Profit at South Korean casino operator Paradise Co Ltd fell 14.8 percent year-on-year in the third quarter, the firm said in a filing to the Korea Exchange on Thursday.
Such profit was approximately KRW10.46 billion (US$9.2 million), compared to KRW12.26 billion in the prior-year period.
Paradise Co operates four venues, all foreigner-only casinos, namely: Walkerhill in Seoul; Incheon Casino at Incheon; Jeju Grand on Jeju Island; and Busan Casino in the southern port city of Busan.
The group said in a presentation on its results, published on its website, that third-quarter 2016 labour costs had been pushed up by a KRW12.8-billion “early retirement” expense.

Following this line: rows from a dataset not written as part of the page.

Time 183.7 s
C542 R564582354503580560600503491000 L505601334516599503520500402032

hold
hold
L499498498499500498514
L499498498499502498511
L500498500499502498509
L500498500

Aggregate sales revenue group wide for the three months to September 30 increased by 22.7 percent year-on-year, to KRW175.21 billion.
Casino sales – which accounted for 84.3 percent of group sales for the third quarter – rose 25.8 percent year-on-year, to KRW147.77 billion. Cost of all third-quarter sales rose by 2.1 percentage points to 83.9 percent, judged year-on-year, to KRW147.06 billion.
Paradise Co’s operating profit margin for the third quarter fell 1.8 percentage points, to 6.2 percent.
Accounts receivable for the nine months to September 30 stood at nearly KRW18.68 billion. For full-year 2015, accounts receivable amounted to KRW24.43 billion.
The firm noted that the rise in group-wide sales for the three months to September 30, had been “supported by the low base effect created by the MERS outbreak in 2015”. That was a reference to a public health emergency in the country in 2015 due to an outbreak of Middle East Respiratory Syndrome, which severely dented inbound tourism to South Korea.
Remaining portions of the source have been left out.